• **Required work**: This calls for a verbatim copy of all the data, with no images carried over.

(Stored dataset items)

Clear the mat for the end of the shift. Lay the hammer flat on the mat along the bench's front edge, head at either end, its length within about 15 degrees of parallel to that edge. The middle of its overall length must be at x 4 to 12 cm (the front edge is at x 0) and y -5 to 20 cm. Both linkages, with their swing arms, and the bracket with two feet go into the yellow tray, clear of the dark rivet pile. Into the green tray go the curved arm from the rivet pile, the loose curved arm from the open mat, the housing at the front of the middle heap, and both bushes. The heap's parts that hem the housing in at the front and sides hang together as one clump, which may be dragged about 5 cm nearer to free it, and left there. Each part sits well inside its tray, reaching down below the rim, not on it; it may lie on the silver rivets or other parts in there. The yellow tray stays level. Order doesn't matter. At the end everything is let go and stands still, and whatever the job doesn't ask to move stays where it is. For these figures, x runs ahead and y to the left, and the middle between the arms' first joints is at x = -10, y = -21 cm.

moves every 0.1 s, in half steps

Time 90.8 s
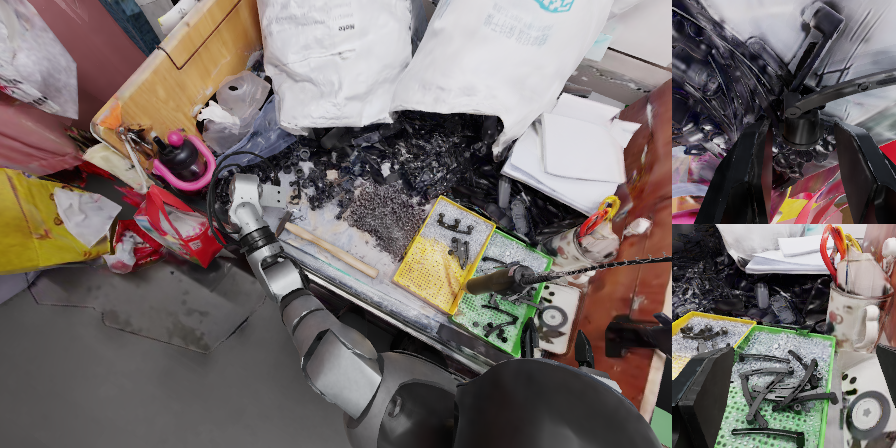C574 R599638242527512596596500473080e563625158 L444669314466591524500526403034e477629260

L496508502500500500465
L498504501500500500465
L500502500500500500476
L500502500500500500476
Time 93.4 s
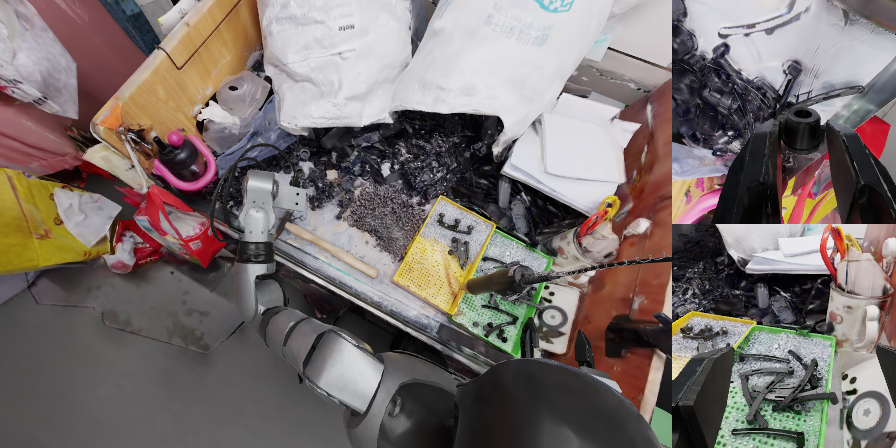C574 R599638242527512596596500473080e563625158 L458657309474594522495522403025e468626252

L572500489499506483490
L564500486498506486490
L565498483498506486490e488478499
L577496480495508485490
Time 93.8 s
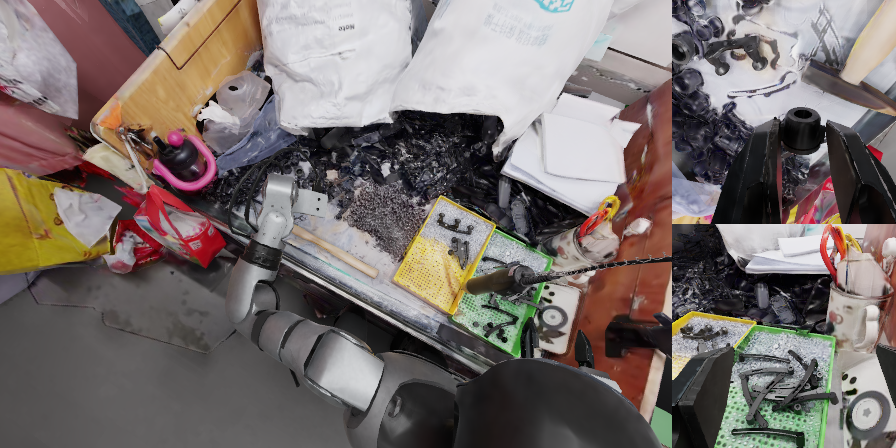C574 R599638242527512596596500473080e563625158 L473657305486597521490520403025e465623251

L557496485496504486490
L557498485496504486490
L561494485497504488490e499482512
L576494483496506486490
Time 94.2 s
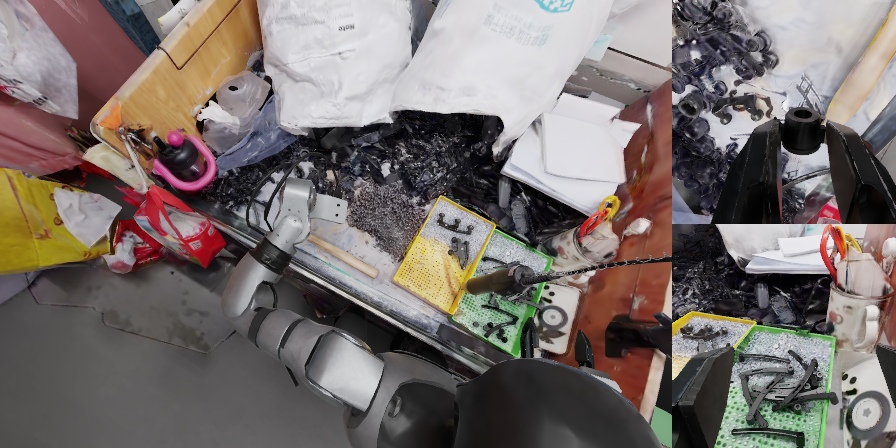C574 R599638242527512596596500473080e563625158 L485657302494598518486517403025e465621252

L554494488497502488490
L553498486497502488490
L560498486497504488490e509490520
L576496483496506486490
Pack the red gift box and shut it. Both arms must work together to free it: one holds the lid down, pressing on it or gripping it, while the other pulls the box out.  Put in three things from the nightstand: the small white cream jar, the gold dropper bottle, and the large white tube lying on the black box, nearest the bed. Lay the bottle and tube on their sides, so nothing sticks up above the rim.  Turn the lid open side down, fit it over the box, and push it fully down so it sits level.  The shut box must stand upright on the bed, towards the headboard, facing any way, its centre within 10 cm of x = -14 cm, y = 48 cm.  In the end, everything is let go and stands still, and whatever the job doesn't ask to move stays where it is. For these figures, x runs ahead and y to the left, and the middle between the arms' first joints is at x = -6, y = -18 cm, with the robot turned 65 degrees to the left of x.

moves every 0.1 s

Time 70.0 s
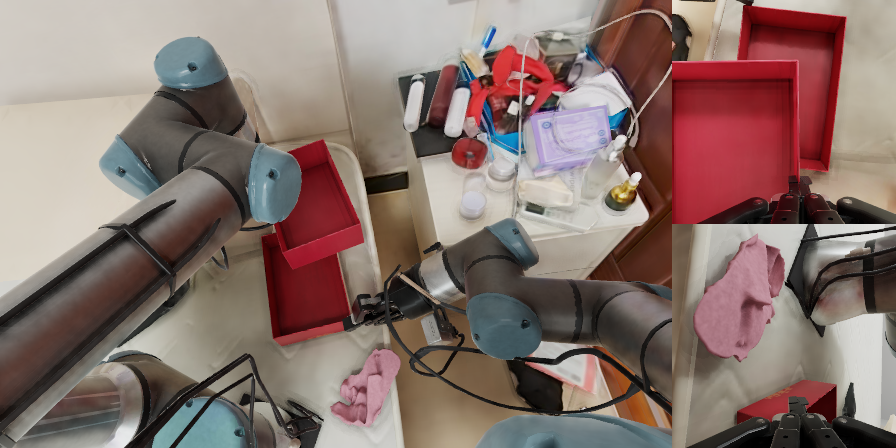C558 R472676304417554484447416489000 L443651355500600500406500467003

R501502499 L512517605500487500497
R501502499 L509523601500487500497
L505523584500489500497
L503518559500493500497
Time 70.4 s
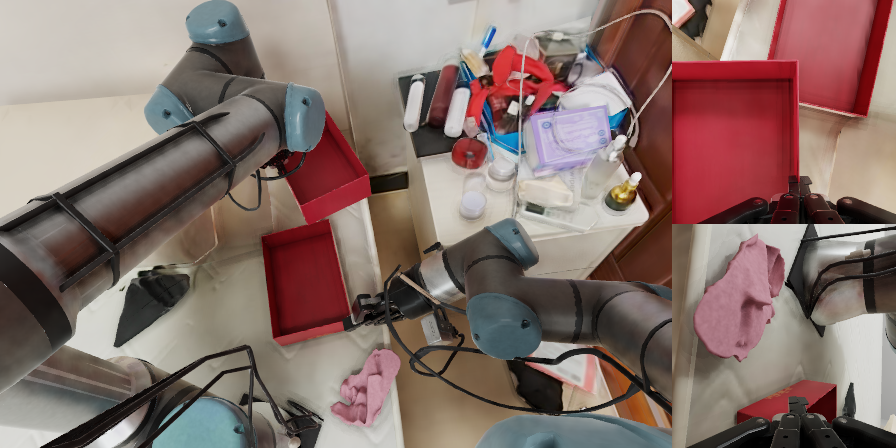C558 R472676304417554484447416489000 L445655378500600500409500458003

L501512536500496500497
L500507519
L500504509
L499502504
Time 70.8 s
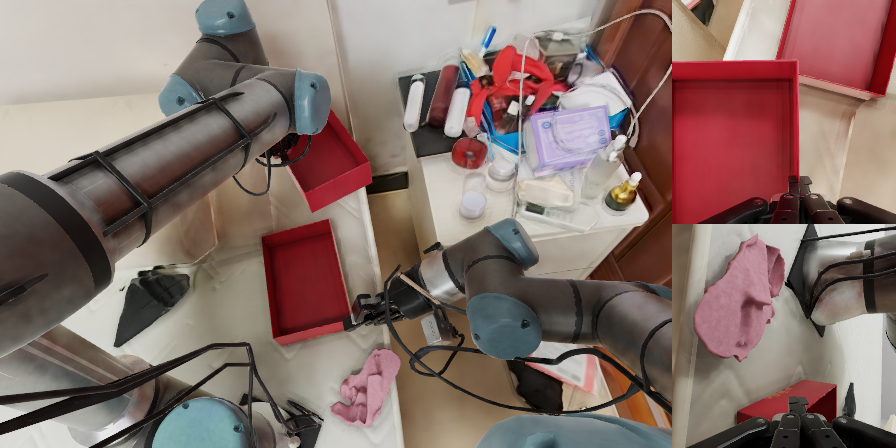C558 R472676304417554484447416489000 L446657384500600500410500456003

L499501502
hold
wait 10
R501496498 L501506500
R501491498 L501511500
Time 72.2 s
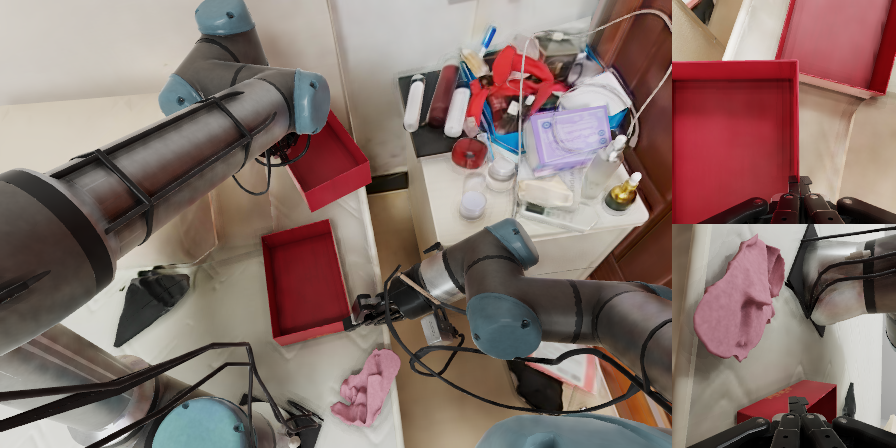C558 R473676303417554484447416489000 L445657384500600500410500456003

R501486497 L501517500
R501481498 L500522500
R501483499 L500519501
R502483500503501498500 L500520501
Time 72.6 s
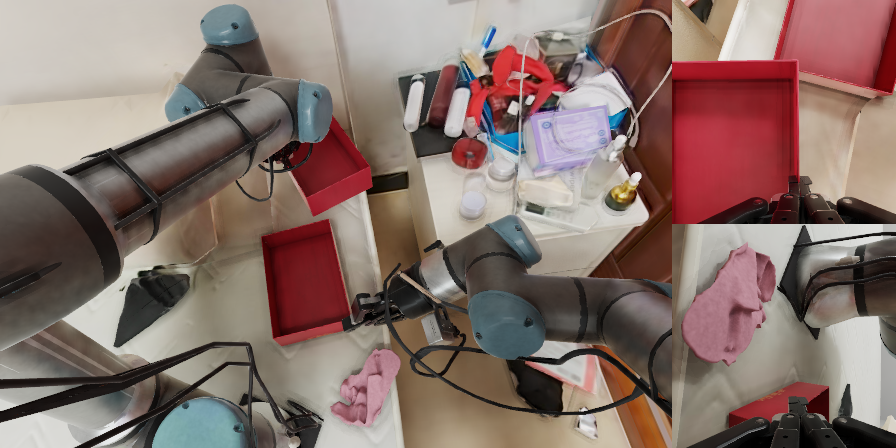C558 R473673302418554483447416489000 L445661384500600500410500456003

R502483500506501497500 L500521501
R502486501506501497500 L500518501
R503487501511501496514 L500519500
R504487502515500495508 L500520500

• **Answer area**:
Clear the mat for the end of the shift. Lay the hammer flat on the mat along the bench's front edge, head at either end, its length within about 15 degrees of parallel to that edge. The middle of its overall length must be at x 4 to 12 cm (the front edge is at x 0) and y -5 to 20 cm. Both linkages, with their swing arms, and the bracket with two feet go into the yellow tray, clear of the dark rivet pile. Into the green tray go the curved arm from the rivet pile, the loose curved arm from the open mat, the housing at the front of the middle heap, and both bushes. The heap's parts that hem the housing in at the front and sides hang together as one clump, which may be dragged about 5 cm nearer to free it, and left there. Each part sits well inside its tray, reaching down below the rim, not on it; it may lie on the silver rivets or other parts in there. The yellow tray stays level. Order doesn't matter. At the end everything is let go and stands still, and whatever the job doesn't ask to move stays where it is. For these figures, x runs ahead and y to the left, and the middle between the arms' first joints is at x = -10, y = -21 cm.

moves every 0.1 s, in half steps

Time 90.8 s
C574 R599638242527512596596500473080e563625158 L444669314466591524500526403034e477629260

L496508502500500500465
L498504501500500500465
L500502500500500500476
L500502500500500500476
Time 93.4 s
C574 R599638242527512596596500473080e563625158 L458657309474594522495522403025e468626252

L572500489499506483490
L564500486498506486490
L565498483498506486490e488478499
L577496480495508485490
Time 93.8 s
C574 R599638242527512596596500473080e563625158 L473657305486597521490520403025e465623251

L557496485496504486490
L557498485496504486490
L561494485497504488490e499482512
L576494483496506486490
Time 94.2 s
C574 R599638242527512596596500473080e563625158 L485657302494598518486517403025e465621252

L554494488497502488490
L553498486497502488490
L560498486497504488490e509490520
L576496483496506486490
Pack the red gift box and shut it. Both arms must work together to free it: one holds the lid down, pressing on it or gripping it, while the other pulls the box out.  Put in three things from the nightstand: the small white cream jar, the gold dropper bottle, and the large white tube lying on the black box, nearest the bed. Lay the bottle and tube on their sides, so nothing sticks up above the rim.  Turn the lid open side down, fit it over the box, and push it fully down so it sits level.  The shut box must stand upright on the bed, towards the headboard, facing any way, its centre within 10 cm of x = -14 cm, y = 48 cm.  In the end, everything is let go and stands still, and whatever the job doesn't ask to move stays where it is. For these figures, x runs ahead and y to the left, and the middle between the arms' first joints is at x = -6, y = -18 cm, with the robot turned 65 degrees to the left of x.

moves every 0.1 s

Time 70.0 s
C558 R472676304417554484447416489000 L443651355500600500406500467003

R501502499 L512517605500487500497
R501502499 L509523601500487500497
L505523584500489500497
L503518559500493500497
Time 70.4 s
C558 R472676304417554484447416489000 L445655378500600500409500458003

L501512536500496500497
L500507519
L500504509
L499502504
Time 70.8 s
C558 R472676304417554484447416489000 L446657384500600500410500456003

L499501502
hold
wait 10
R501496498 L501506500
R501491498 L501511500
Time 72.2 s
C558 R473676303417554484447416489000 L445657384500600500410500456003

R501486497 L501517500
R501481498 L500522500
R501483499 L500519501
R502483500503501498500 L500520501
Time 72.6 s
C558 R473673302418554483447416489000 L445661384500600500410500456003

R502483500506501497500 L500521501
R502486501506501497500 L500518501
R503487501511501496514 L500519500
R504487502515500495508 L500520500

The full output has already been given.